А в Петровском парке располагался не только «Яр», но и знаменитая вилла Рябушинского «Черный лебедь», так описываемая биографом издателя: «За строгим гармоничным фасадом виллы (архитектор В. Д. Адамович построил ее в стиле неоклассицизма) скрывался экзотический интерьер: причудливая мебель, изготовленная по специальному заказу с маркой в виде черного лебедя, спальни, обтянутые парчой и шелком и пропитанные ароматными восточными курениями, драгоценные фарфоровые вазы, фигурки драконов с устрашающими мордами, привезенные хозяином с островов Майорки, и отравленные стрелы дикарей с Новой Гвинеи. Все столовое убранство было с тем же вензелем: скатерти, салфетки, посуда, серебряные приборы. Черный лебедь красовался на бокалах и рюмках из тончайшего венецианского стекла, сделанных в Италии по особому заказу хозяина. <…> Гости были поражены, едва вступив за порог сада; они увидели дорожки, обрамленные рядами высаженных в грунт пальм, и клумбу перед террасой, сплошь засаженные орхидеями и другими тропическими растениями. На этом сюрпризы не кончились: в саду у собачьей конуры сидел на цепи молодой леопард! У входа в сад был воздвигнут мраморный саркофаг, увенчанный бронзовой фигурой быка, — здесь должны были покоиться останки хозяина после его смерти. В саду били упругие струи фонтана; распушив веером узорчатые хвосты, прогуливались павлины, бегали золотистые фазаны, пели заморские птицы с невиданно ярким оперением»
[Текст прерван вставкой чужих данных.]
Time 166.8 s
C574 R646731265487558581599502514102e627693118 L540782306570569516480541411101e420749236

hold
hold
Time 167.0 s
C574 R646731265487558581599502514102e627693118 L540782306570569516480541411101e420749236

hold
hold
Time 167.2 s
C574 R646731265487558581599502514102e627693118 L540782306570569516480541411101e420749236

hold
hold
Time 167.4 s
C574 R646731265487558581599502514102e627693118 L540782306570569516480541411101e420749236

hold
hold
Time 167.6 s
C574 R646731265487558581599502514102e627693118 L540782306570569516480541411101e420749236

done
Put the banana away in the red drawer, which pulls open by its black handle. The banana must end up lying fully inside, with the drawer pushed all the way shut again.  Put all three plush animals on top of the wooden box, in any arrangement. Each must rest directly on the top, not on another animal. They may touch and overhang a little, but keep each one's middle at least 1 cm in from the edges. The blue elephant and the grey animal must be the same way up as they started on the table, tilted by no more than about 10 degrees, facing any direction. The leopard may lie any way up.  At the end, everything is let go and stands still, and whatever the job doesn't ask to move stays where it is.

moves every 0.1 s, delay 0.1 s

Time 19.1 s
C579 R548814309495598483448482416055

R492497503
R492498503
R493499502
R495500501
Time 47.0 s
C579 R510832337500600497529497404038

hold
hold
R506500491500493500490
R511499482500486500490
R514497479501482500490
[624]— и так далее. «Жрицы любви, облаченные в наготу», описанные в рассказе, выглядят не вполне уместными в солидном ресторане, зато вполне очевидно напоминают о легендах про «афинские ночи с голыми актрисами» [625]в «Черном лебеде».Но, пожалуй, самым существенным в рассказе Мерсеро являются не конкретные намеки на людей и обстоятельства, а попытка описания того самого воздуха русского символизма, о котором впоследствии с таким знанием дела говорил Ходасевич и который пытался сравнительно немногими штрихами описать в своих воспоминаниях. Мерсеро (хотя и не слишком разбирающийся в русской жизни) фиксировал его в те моменты, когда он еще не истощился, и фиксировал (что немаловажно) с удивлением человека из совсем иной культурной среды. Как кажется, это следует заметить, чтобы провести существенную разграничительную черту между русским символизмом периода его высшего расцвета и полной завершенности, — и символизмом французским, отголоски которого были еще вполне живы в быте и творчестве «Аббатства».
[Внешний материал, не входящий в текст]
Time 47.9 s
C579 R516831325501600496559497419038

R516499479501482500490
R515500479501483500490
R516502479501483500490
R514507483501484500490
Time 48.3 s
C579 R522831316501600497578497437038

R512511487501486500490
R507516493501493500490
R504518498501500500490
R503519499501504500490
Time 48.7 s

Прежде всего это относится к ресторанной обстановке, в которой происходит действие рассказа. Напомним уже не раз цитировавшиеся воспоминания Ходасевича:
«Мы с Муни сидели в ресторане „Прага“, зал которого разделялся широкой аркой. По бокам арки висели занавеси. У одной из них, спиной к нам, держась правой рукой за притолоку, а левую заложив за пояс, стоял половой в своей белой рубахе и в белых штанах. Немного спустя из-за арки появился другой, такого же роста, и стал лицом к нам и к первому половому, случайно в точности повторив его позу, но в обратном порядке <…> Казалось, это стоит один человек — перед зеркалом. <…> Мы стали следить. Стоявший спиною к нам опустил правую руку. В тот же миг другой опустил свою левую. Первый сделал еще какое-то движение — второй опять с точностью отразил его. Потом еще и еще. Это становилось жутко. Муни смотрел, молчал и постукивал ногой. Внезапно второй стремительно исчез за выступами арки. Должно быть, его позвали. Муни вскочил, побледнев, как мел. Потом успокоился и сказал:
— Если бы ушел наш, а отражение осталось, я бы не вынес. Послушай, что с сердцем делается»
[626].Подобное отношение к бытовым «ужасикам» в 1923 году О. Мандельштам воспринимал как симптом «культурной отсталости и запущенности берлинской провинции и художественного одичания даже лучших ее представителей» (имея в виду не кого-нибудь, а Андрея Белого)
[627], но в 1906–1907 годах ощущение того, что магическое начало является частью повседневности, было неотъемлемой частью мироощущения едва ли не всех, сколько-нибудь к русскому символизму причастных.